Below is an example for using bt4vt. All data for reproducing the example can be copied by using bt4vt.dataio.copy_example(). The example evaluates the fairness of models released with the Clova AI VoxCeleb Trainer benchmark.

For now, we copy the resources to ~/bias_tests_4_voice_tech/example/:

import bt4vt

bt4vt.dataio.copy_example("~/bias_tests_4_voice_tech/example/")

The following files are now copied to the folder:

bias_tests_4_voice_tech
├── example
| ├── config.yaml
| ├── resnetse34l_H-eval_scores.csv
| ├── resnetse34v2_H-eval_scores.csv
| └── vox1_meta.csv

config.yaml is an example config file that is needed to run bias tests. More information on how to create a config file can be found below.
resnetse34v2_H-eval_scores.csv and resnetse34l_H-eval_scores.csv are the evaluation scores for two pretrained baseline models made available by the VoxCeleb Trainer. You can find more information on ResNetSE34V2 here and on ResNetSE34L here.
vox1_meta.csv contains the VoxCeleb Dataset Metadata

When running the example, bt4vt will create a bias_tests_4_voice_tech/results folder to store the results files.

bias_tests_4_voice_tech
├── example
├── results
│   └── biastest_results_config_resnetse34v2_H-eval_scores.csv

bias_tests_4_voice_tech/results/biastest_results_config_resnetse34v2_H-eval_scores.csv is the file where the results of the example will be saved to. It contains metrics ratios and metric results for the metrics and speaker groups specified in the config file and evaluated for ResNetSE34V2 scores.

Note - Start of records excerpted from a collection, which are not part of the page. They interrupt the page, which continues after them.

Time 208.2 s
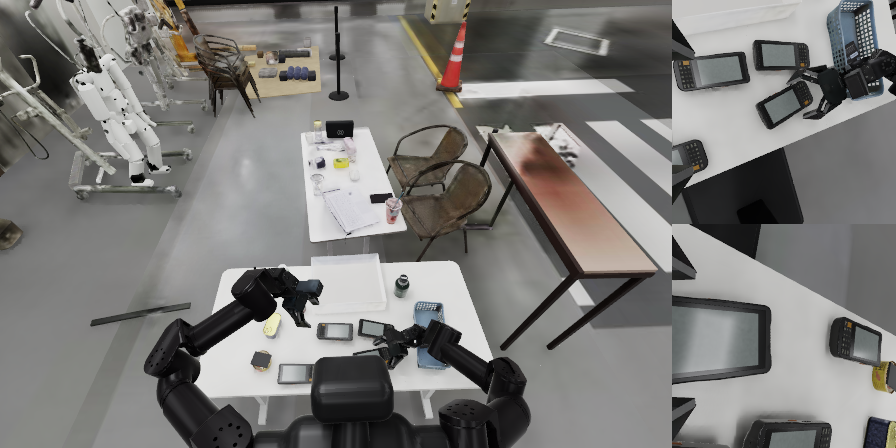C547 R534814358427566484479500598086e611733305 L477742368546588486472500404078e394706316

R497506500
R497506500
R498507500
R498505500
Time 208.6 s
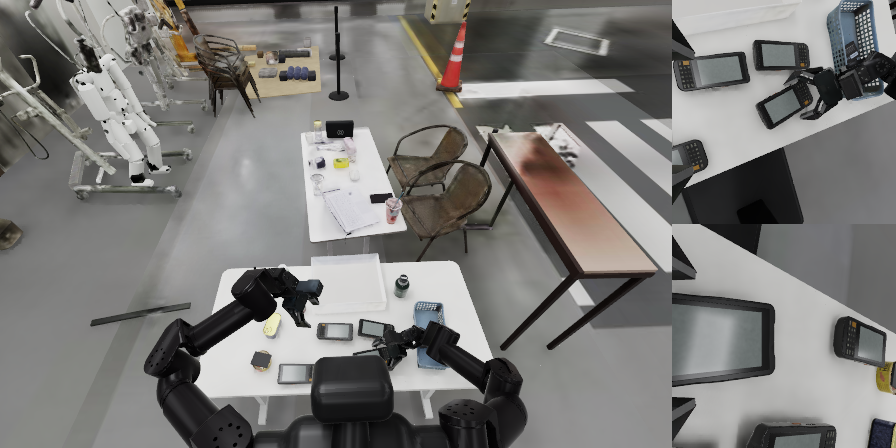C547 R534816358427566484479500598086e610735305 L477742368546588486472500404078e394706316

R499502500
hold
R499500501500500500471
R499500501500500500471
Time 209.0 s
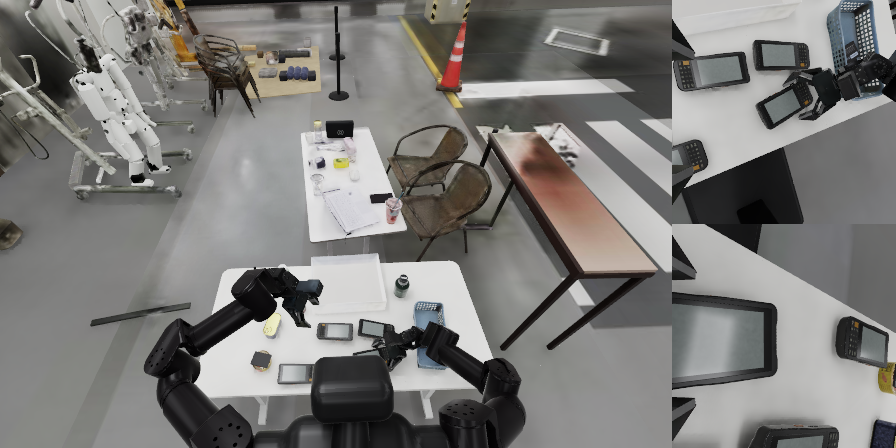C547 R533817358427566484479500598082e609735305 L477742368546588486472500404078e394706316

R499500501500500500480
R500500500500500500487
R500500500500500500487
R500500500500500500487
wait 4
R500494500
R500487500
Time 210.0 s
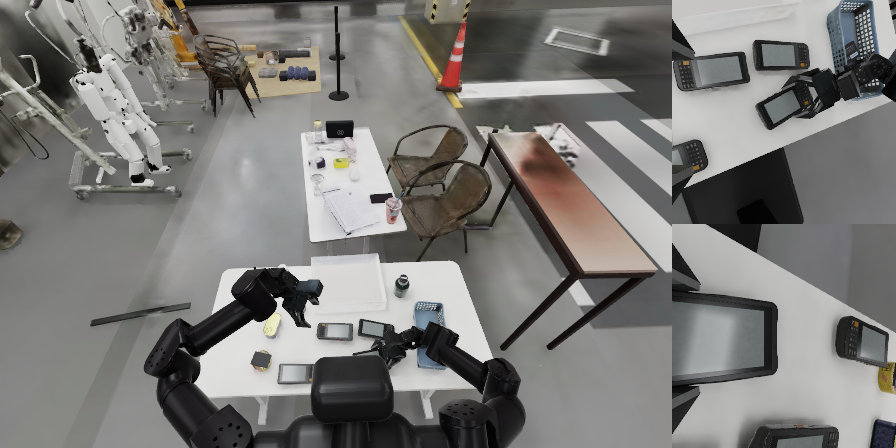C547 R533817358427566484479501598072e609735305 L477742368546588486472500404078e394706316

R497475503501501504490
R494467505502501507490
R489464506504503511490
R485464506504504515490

Run Bias Tests for Speaker Verification

1. Create config file

A template for the config.yaml file is now provided in the ~/bias_tests_4_voice_tech/example/ folder. If you copied the files to a different folder you need to adjust the path to the speaker_metadata_file and results_dir.:

speaker_metadata_file: "~/bias_tests_4_voice_tech/example/vox1_meta.csv"
results_dir: "~/bias_tests_4_voice_tech/results/"

# for metadata
id_column: "VoxCeleb1 ID"
select_columns: ["Gender", "Nationality"]
speaker_groups: [["Gender"], ["Nationality"], ["Gender", "Nationality"]]
# optional attributes
# id_delimiter: "-" (default is "/")

# for scores
reference_filepath_column: "ref_file"
test_filepath_column: "com_file"
label_column: "lab"
scores_column: "sc"

# for dataset evaluation

dataset_evaluation: True

# for run_tests
dcf_costs: [[0.05, 1, 1]]

2. Run the bias tests

Import bt4vt and access the score and config file provided as package resources.

Pass the score and config file path to the bt4vt.core.SpeakerBiasTest class and run the bt4vt.core.SpeakerBiasTest.run_tests() function:

score_file = "~/bias_tests_4_voice_tech/example/resnetse34v2_H-eval_scores.csv"
config_file = "~/bias_tests_4_voice_tech/example/config.yaml"

test = bt4vt.core.SpeakerBiasTest(score_file, config_file)
test.run_tests()

Test results will be stored in ~/bias_tests_4_voice_tech/results. The results file contains metrics ratios for the metrics and speaker groups specified in the config file.